New Study Claims Adolescent Drinking Alters Adult Behavior

11 Jun

Here is the shocking first sentence of a recent study abstract:  “Binge drinking is common during adolescence and can lead to the development of psychiatric disorders.”

Furthermore, binge drinking during adolescence may alter brain development during this important time, leaving lasting effects on genes and behavior that will continue into adulthood. In a recently published study in the journal Neurobiology of Disease, researchers from the University of Illinois at Chicago (UIC) College of Medicine provided alcohol to rat subjects on-and-off in two day increments during their adolescence. Then, they observed them during adulthood. The rats given alcohol displayed much higher levels of anxiety than the control rats who were not given alcohol during development.

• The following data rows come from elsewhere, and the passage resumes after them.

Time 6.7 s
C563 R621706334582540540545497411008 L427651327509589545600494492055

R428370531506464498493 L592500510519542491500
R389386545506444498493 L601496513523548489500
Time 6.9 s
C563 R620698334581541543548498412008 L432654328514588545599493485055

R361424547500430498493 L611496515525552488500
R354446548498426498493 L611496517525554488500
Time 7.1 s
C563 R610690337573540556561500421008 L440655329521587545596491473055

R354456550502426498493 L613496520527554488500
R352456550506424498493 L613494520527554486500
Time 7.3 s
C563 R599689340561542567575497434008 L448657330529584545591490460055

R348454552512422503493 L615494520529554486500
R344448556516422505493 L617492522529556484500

Also, when given the choice between alcohol and water during adulthood, the rats given alcohol during adolescence drank more alcohol than the rats in the control group.

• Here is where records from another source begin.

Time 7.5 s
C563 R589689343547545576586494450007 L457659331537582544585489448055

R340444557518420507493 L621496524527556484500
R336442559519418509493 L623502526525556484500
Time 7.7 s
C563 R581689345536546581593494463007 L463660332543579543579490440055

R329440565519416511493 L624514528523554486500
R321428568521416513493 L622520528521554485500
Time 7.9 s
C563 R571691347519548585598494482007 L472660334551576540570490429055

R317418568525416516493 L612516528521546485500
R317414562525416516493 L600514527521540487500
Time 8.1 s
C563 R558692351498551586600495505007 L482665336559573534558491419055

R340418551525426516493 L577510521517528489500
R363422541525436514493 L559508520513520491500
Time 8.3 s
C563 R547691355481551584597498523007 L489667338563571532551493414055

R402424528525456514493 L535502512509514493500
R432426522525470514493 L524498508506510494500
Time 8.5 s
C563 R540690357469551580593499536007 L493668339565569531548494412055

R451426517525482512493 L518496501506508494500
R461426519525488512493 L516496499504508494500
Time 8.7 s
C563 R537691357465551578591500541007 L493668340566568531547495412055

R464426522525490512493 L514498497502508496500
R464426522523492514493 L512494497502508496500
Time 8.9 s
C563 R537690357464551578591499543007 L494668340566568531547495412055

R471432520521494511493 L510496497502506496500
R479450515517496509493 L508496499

When researchers looked at the brains of the rats in the study, they found the rats in the alcohol group had higher levels of a protein called HDAC2 in the part of the brain called the amygdala. Previous studies have linked elevated levels of HDAC2 in the amygdala to higher levels of anxiety and alcohol-drinking behavior. This suggests that alcohol exposure during adolescence activates the gene/s responsible for increased HDAC2 expression.

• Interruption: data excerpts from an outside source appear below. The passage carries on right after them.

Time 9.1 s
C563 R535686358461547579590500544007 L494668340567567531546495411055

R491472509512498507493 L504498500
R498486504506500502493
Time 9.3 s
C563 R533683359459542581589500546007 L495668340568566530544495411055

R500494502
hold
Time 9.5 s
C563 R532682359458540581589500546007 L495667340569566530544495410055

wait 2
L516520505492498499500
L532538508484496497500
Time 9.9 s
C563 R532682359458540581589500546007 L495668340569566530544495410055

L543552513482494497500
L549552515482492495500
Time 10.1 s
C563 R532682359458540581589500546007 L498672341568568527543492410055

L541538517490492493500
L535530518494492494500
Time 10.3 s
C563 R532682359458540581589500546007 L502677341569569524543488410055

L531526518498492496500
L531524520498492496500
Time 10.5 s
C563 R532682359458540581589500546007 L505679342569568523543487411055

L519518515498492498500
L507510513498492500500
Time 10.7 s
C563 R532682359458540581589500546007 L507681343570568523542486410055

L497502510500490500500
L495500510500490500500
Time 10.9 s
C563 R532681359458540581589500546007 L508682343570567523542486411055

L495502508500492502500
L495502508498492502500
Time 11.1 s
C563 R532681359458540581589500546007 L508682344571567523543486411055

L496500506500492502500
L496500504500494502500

Lead study author Dr. Subhash Pandey, a Professor of Psychiatry and Director of Neuroscience Alcoholism Research at UIC writes, “This may be the mechanism through which adolescent binge drinking increases the risk for psychiatric disorders, including alcoholism in adulthood… On-and-off exposure to alcohol during adolescence altered the activity of genes needed for normal brain maturation… [The gene alterations] increased anxiety-like behaviors and preference for alcohol in adulthood.”